The job will take several minutes to finish. The time includes creating a VM
compute node, installing the HTCondor system and running the job. When complete, the following files will be stored in the out
directory:
out/log.1-0
contains a progress log for the job as it executes.out/out.1-0
contains the final output of the job.out/err.1-0
contains any error reports. This should be empty.
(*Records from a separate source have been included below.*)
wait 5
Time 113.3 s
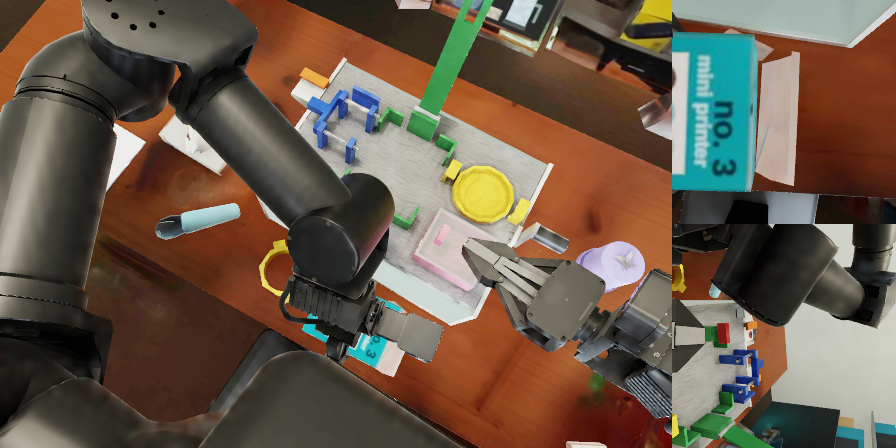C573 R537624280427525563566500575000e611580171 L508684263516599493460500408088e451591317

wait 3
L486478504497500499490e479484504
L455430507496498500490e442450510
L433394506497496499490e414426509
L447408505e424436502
To view one of these files in the shell, you can run cat out/[FILE]
,
replacing [FILE]
with the name of the file to be viewed.
3. Run multinode noise simulations
Noise simulations make use of a Monte Carlo method for quantum trajectories.
The noise.sub file
To run multiple simulations, you can define a "submit" file. noise.sub
is
an example of this file format, and is shown below. Notable features include:
universe = docker
means that all jobs will run inside adocker
container.queue 50
submits 50 separate copies of the job.
universe = docker
docker_image = gcr.io/quantum-builds/github.com/quantumlib/jupyter_qsim:latest
arguments = python3 noise3.py
should_transfer_files = YES
transfer_input_files = noise3.py
when_to_transfer_output = ON_EXIT
output = out/out.$(Cluster)-$(Process)
error = out/err.$(Cluster)-$(Process)
log = out/log.$(Cluster)-$(Process)
request_memory = 10GB
queue 50
The job can be submitted from the access point with the condor_submit
command.
# create output directory if it doesn't exist
mkdir -p ./out
# submit the job
condor_submit noise.sub
The output should look like this:
Submitting job(s)..................................................
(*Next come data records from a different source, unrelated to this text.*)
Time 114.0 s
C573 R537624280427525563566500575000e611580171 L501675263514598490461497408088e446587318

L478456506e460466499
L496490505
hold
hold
50 job(s) submitted to cluster 2.
To monitor the ongoing process of jobs running, you can take advantage of the
Linux watch
command to run condor_q
repeatedly:
watch "condor_q; condor_status"
The output of this command will show you the jobs in the queue as well as the VMs being created to run the jobs. There is a limit of 20 VMs for this configuration of the cluster.
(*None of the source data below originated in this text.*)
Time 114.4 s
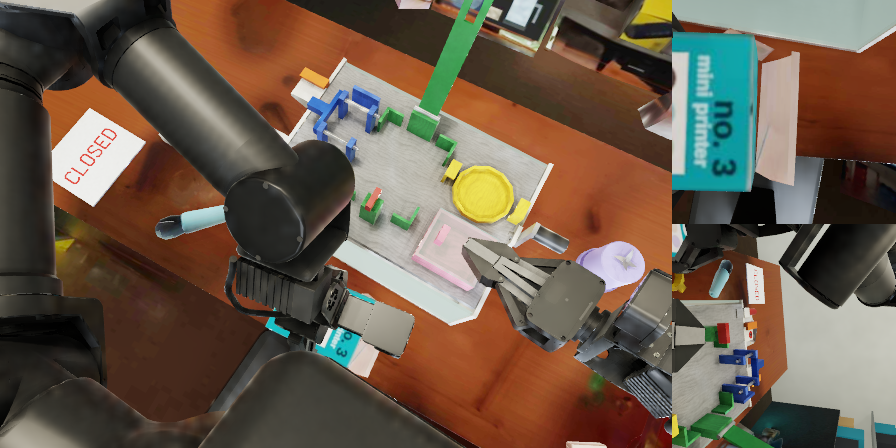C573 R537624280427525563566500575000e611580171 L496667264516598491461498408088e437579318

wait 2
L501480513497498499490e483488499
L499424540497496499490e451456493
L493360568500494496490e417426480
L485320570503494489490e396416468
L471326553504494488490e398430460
When the queue is empty, the command can be stopped with CTRL-C.
The output from all trajectories will be stored in the out
directory. To see
the results of all simulations together, you can run:
cat out/out.2-*
The output should look something like this:
Counter({3: 462, 0: 452, 2: 50, 1: 36})
Counter({0: 475, 3: 435, 1: 49, 2: 41})
Counter({0: 450, 3: 440, 1: 59, 2: 51})
Counter({0: 459, 3: 453, 2: 51, 1: 37})
Counter({3: 471, 0: 450, 2: 46, 1: 33})
Counter({3: 467, 0: 441, 1: 54, 2: 38})
Counter({3: 455, 0: 455, 1: 50, 2: 40})
Counter({3: 466, 0: 442, 2: 51, 1: 41})
.
.
.
4. Shutting down
Next steps
The file being run in the previous example was noise3.py
. To run your own
simulations, simply create a new python file with your circuit and change the
noise3.py
references in noise.sub
to point to the new file.
A detailed discussion of how to construct various types of noise in Cirq can be found here.
For more information about managing your VMs, see the following documentation from Google Cloud:
As an alternative to Google Cloud, you can download the Docker container or the qsim source code to run quantum simulations on your own high-performance computing platform.